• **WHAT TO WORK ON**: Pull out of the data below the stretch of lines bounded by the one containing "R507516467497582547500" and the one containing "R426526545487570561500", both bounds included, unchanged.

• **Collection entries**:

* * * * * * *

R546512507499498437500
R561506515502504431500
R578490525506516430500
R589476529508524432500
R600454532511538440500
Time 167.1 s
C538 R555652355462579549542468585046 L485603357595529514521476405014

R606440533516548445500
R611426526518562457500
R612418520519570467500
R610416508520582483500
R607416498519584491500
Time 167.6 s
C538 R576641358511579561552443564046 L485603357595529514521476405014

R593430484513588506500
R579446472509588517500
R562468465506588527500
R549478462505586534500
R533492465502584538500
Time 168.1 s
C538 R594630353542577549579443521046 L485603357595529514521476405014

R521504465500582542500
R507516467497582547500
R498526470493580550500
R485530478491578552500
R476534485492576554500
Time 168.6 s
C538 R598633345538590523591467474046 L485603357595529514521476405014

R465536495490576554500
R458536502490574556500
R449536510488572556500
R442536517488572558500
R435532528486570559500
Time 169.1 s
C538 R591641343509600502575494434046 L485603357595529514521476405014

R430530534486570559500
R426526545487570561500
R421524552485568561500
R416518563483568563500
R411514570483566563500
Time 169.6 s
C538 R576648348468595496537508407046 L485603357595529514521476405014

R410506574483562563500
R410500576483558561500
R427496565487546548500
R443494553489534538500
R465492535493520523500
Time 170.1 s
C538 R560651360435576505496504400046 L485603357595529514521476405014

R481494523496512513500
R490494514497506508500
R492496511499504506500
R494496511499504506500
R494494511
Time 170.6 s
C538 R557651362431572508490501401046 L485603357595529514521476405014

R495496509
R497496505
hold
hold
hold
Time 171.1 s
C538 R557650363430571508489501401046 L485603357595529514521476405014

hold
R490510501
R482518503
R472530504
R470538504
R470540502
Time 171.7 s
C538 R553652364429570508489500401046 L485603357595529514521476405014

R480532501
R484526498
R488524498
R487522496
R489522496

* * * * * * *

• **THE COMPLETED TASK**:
R507516467497582547500
R498526470493580550500
R485530478491578552500
R476534485492576554500
Time 168.6 s
C538 R598633345538590523591467474046 L485603357595529514521476405014

R465536495490576554500
R458536502490574556500
R449536510488572556500
R442536517488572558500
R435532528486570559500
Time 169.1 s
C538 R591641343509600502575494434046 L485603357595529514521476405014

R430530534486570559500
R426526545487570561500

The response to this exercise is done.